Missing the Margins: A Systematic Literature Review on the Demographic Representativeness of LLMs
Indira Sen, Marlene Lutz, Elisa Rogers, David Garcia, Markus Strohmaier
TL;DR
This systematic literature review interrogates how demographic representativeness of LLMs is defined, measured, and reported across 211 empirical studies. It finds widespread underreporting of target populations and demographic subcategories, a heavy U.S.-centering of analyses, and a mix of positive, partial, and negative conclusions about representativeness, with many positive claims lacking disaggregated analyses.

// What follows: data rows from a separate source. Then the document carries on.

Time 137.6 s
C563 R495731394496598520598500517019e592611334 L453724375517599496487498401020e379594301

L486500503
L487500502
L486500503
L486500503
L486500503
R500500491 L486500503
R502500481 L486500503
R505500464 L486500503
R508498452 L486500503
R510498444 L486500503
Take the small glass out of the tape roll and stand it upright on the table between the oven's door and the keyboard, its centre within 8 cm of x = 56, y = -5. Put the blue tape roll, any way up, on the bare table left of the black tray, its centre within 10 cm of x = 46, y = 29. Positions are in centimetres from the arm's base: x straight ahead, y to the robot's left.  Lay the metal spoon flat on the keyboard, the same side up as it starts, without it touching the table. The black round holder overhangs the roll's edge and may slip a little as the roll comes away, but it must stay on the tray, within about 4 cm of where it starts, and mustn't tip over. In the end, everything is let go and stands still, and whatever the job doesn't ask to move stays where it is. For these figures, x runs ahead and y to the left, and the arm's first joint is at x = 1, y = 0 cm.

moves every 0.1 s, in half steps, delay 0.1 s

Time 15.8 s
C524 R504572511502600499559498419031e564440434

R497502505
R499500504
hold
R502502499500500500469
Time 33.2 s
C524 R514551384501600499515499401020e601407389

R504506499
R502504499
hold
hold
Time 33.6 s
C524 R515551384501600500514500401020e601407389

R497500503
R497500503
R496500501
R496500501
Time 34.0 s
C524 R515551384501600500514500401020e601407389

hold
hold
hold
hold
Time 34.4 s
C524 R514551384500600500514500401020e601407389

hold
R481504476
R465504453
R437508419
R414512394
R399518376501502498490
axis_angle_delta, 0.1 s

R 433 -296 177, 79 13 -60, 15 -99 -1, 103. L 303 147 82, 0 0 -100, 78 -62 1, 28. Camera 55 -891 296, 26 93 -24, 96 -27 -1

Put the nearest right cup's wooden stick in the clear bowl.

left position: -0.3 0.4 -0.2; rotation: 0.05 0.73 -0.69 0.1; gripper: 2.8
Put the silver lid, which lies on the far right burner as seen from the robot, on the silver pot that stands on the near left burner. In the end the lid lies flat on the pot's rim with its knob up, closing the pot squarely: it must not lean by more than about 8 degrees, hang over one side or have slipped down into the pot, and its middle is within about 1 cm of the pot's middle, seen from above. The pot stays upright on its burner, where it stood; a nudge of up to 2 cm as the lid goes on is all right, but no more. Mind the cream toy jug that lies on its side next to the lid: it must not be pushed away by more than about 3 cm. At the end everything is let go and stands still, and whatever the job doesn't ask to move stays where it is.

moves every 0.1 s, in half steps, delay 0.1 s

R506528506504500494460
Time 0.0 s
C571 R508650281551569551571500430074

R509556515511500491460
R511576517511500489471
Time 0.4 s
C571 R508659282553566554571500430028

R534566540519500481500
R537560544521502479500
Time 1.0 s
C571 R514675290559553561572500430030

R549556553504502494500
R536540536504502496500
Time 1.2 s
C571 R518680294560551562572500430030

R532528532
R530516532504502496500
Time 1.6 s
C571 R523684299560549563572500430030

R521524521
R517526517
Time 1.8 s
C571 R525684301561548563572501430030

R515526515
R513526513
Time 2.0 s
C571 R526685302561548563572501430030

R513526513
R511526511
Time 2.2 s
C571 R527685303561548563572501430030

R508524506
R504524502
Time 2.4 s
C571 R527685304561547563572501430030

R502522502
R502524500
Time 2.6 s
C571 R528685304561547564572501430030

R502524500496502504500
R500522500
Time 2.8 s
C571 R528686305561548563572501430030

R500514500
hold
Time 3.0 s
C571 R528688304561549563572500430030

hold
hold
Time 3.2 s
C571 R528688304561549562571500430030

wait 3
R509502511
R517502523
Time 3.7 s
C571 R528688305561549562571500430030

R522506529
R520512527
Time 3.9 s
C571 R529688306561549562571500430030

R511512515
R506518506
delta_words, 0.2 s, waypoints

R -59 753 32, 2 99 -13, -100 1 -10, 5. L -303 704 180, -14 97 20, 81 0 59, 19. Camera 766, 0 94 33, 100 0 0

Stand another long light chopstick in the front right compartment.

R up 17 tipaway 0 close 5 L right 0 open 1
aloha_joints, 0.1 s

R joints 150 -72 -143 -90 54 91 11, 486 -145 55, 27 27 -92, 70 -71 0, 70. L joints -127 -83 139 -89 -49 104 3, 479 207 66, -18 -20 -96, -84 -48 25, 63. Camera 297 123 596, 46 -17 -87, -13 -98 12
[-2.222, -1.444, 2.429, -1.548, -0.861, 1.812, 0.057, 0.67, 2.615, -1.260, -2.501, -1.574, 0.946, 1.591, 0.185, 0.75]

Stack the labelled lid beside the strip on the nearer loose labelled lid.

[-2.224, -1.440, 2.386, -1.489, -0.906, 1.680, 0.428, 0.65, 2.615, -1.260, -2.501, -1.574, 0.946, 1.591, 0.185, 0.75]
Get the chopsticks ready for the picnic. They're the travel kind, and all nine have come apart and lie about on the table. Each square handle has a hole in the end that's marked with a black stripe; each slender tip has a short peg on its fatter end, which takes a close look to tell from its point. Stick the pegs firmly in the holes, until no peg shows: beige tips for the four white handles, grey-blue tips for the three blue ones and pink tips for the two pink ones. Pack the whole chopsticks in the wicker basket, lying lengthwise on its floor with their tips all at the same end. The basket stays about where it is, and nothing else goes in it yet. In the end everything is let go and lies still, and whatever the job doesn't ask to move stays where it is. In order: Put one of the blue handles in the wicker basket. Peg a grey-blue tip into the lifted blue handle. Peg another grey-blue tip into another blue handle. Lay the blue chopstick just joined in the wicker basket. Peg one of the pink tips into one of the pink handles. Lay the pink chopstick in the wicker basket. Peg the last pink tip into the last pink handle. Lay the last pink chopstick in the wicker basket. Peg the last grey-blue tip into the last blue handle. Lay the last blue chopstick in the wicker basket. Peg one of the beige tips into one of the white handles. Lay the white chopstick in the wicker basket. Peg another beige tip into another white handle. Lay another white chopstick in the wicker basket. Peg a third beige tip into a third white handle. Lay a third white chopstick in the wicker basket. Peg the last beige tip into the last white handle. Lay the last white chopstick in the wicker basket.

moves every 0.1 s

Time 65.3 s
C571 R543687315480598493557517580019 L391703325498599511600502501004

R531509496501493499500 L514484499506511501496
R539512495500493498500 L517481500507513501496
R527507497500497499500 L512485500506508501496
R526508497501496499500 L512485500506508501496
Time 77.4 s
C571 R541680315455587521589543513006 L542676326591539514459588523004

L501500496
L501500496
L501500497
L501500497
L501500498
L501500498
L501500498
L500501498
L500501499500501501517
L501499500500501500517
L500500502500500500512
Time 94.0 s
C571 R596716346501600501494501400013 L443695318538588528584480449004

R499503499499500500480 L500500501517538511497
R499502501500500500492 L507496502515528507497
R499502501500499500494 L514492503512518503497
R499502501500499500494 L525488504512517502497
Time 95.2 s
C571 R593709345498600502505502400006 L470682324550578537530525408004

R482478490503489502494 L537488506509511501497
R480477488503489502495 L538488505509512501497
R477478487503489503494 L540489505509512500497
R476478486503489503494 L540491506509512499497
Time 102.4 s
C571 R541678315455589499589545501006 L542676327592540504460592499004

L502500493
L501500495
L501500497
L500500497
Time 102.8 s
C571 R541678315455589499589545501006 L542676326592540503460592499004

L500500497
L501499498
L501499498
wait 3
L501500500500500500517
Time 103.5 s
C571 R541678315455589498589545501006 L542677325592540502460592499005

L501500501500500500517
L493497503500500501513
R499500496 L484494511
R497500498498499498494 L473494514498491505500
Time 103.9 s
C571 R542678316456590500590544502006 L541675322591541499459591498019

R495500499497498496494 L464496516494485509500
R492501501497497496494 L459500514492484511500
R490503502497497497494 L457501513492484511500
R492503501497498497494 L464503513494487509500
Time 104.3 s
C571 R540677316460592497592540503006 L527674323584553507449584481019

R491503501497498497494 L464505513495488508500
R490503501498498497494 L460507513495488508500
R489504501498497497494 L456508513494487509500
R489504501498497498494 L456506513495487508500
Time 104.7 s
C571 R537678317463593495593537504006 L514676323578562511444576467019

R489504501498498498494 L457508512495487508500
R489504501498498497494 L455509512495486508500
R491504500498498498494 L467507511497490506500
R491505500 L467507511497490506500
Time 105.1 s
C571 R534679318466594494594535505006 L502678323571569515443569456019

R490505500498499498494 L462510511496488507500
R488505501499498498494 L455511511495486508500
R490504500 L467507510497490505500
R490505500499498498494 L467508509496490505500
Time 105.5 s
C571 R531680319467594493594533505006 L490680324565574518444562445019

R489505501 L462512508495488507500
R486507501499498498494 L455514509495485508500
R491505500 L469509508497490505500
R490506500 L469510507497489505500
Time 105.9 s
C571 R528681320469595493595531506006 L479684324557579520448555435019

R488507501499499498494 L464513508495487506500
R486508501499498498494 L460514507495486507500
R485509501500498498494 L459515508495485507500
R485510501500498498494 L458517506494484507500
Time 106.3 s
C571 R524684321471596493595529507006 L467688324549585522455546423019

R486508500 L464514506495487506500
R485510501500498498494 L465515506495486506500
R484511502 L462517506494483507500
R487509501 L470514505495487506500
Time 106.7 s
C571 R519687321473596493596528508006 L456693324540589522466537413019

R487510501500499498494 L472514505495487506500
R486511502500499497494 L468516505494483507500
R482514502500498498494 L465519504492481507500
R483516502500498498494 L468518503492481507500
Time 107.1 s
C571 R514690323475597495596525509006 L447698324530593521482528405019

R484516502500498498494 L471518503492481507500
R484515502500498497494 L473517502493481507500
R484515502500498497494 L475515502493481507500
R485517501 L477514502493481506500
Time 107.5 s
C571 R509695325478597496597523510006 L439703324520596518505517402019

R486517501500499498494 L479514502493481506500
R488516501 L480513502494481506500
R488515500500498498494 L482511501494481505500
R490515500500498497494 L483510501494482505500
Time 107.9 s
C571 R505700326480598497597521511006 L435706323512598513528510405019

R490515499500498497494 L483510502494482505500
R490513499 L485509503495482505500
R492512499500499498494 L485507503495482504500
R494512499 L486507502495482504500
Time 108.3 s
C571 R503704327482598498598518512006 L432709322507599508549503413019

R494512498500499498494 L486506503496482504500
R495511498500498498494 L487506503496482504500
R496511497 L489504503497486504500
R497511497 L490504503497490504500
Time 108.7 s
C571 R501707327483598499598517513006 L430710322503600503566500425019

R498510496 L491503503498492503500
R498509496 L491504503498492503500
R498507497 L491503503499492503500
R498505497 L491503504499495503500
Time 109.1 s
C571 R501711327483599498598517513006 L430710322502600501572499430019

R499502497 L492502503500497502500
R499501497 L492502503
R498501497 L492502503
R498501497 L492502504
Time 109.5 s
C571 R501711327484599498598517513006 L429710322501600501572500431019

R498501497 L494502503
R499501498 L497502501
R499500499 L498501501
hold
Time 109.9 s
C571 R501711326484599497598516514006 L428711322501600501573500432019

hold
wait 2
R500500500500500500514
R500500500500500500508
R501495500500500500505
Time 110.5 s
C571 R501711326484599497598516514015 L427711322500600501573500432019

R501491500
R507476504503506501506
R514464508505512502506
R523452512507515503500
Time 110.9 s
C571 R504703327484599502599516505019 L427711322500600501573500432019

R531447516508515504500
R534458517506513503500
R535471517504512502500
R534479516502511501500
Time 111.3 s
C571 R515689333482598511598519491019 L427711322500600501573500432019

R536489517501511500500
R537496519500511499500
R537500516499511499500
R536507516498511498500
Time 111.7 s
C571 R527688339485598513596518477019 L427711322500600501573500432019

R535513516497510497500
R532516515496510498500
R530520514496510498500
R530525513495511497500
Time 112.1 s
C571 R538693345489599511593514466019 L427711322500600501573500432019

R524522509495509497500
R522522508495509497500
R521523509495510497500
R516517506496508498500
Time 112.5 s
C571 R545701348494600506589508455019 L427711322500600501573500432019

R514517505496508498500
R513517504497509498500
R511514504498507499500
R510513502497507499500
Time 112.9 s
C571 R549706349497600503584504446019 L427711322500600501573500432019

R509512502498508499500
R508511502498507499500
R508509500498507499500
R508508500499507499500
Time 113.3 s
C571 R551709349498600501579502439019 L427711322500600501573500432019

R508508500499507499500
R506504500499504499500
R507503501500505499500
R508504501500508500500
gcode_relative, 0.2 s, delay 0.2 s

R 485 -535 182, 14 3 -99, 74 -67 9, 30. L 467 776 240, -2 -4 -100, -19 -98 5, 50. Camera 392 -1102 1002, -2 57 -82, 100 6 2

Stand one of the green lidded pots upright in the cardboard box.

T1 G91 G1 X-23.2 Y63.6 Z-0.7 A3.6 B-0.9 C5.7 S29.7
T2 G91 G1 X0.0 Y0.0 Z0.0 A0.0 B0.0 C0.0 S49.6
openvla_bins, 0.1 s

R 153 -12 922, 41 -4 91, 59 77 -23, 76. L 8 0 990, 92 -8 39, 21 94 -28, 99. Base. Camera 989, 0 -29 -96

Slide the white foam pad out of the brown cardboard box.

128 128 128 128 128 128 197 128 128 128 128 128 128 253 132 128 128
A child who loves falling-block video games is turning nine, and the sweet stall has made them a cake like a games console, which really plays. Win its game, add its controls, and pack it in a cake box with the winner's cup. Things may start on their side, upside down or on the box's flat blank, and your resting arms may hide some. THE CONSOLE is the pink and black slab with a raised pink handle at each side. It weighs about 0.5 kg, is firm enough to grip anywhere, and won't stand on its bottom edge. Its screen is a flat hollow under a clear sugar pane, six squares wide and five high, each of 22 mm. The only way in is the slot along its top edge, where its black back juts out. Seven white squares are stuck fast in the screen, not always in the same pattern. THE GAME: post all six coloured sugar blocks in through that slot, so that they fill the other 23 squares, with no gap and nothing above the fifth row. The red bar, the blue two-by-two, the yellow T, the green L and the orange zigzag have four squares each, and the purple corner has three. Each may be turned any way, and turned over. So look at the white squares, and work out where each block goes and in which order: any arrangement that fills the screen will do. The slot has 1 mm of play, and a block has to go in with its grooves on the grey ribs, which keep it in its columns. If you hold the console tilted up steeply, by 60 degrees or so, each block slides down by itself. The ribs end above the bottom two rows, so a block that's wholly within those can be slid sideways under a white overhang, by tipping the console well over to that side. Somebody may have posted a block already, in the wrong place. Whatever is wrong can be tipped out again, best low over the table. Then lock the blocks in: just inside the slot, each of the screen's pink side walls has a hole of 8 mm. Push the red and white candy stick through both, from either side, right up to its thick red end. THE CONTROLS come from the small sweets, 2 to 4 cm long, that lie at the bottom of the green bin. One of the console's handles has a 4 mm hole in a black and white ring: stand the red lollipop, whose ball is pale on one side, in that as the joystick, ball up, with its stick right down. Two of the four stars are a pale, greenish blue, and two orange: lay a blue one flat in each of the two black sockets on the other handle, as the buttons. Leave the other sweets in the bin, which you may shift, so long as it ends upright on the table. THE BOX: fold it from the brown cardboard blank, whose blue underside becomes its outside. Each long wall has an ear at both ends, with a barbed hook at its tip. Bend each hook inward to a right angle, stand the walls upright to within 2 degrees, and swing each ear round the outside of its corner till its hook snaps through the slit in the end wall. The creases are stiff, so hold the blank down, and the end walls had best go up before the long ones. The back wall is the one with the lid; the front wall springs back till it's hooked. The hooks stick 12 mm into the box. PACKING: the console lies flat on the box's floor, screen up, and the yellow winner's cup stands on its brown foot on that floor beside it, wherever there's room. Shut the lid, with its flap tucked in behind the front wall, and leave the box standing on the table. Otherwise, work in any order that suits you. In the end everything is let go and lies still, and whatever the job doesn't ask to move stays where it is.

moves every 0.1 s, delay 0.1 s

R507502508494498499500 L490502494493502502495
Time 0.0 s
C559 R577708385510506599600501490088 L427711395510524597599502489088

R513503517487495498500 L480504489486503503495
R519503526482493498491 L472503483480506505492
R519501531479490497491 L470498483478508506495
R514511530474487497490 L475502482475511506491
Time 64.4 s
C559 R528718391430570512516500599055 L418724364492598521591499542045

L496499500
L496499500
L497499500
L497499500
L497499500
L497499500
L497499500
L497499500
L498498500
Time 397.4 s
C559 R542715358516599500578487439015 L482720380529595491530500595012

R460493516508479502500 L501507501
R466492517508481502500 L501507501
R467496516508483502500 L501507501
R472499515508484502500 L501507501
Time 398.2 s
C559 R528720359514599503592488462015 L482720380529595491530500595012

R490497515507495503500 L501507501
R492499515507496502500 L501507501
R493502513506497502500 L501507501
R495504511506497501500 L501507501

The authors argue that this inflates perceived representativeness and propose concrete benchmarks, explicit population definitions, and demographically disaggregated evaluation to improve reliability and social responsibility in LLM deployment. The work provides a publicly available annotated corpus and code to enable reproducibility and future meta-analyses.
Abstract
Many applications of Large Language Models (LLMs) require them to either simulate people or offer personalized functionality, making the demographic representativeness of LLMs crucial for equitable utility. At the same time, we know little about the extent to which these models actually reflect the demographic attributes and behaviors of certain groups or populations, with conflicting findings in empirical research. To shed light on this debate, we review 211 papers on the demographic representativeness of LLMs. We find that while 29% of the studies report positive conclusions on the representativeness of LLMs, 30% of these do not evaluate LLMs across multiple demographic categories or within demographic subcategories. Another 35% and 47% of the papers concluding positively fail to specify these subcategories altogether for gender and race, respectively. Of the articles that do report subcategories, fewer than half include marginalized groups in their study. Finally, more than a third of the papers do not define the target population to whom their findings apply; of those that do define it either implicitly or explicitly, a large majority study only the U.S. Taken together, our findings suggest an inflated perception of LLM representativeness in the broader community. We recommend more precise evaluation methods and comprehensive documentation of demographic attributes to ensure the responsible use of LLMs for social applications. Our annotated list of papers and analysis code is publicly available.